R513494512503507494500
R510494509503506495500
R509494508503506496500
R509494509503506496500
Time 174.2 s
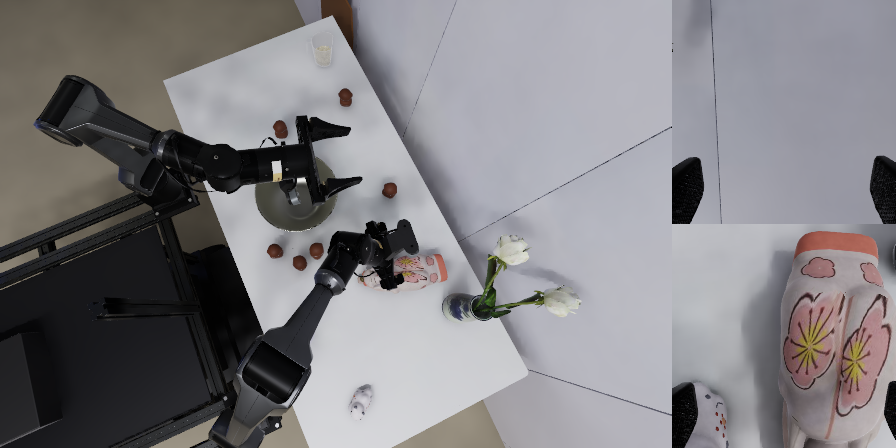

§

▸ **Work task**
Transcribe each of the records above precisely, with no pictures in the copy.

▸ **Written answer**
R513494512503507494500
R510494509503506495500
R509494508503506496500
R509494509503506496500
Time 174.2 s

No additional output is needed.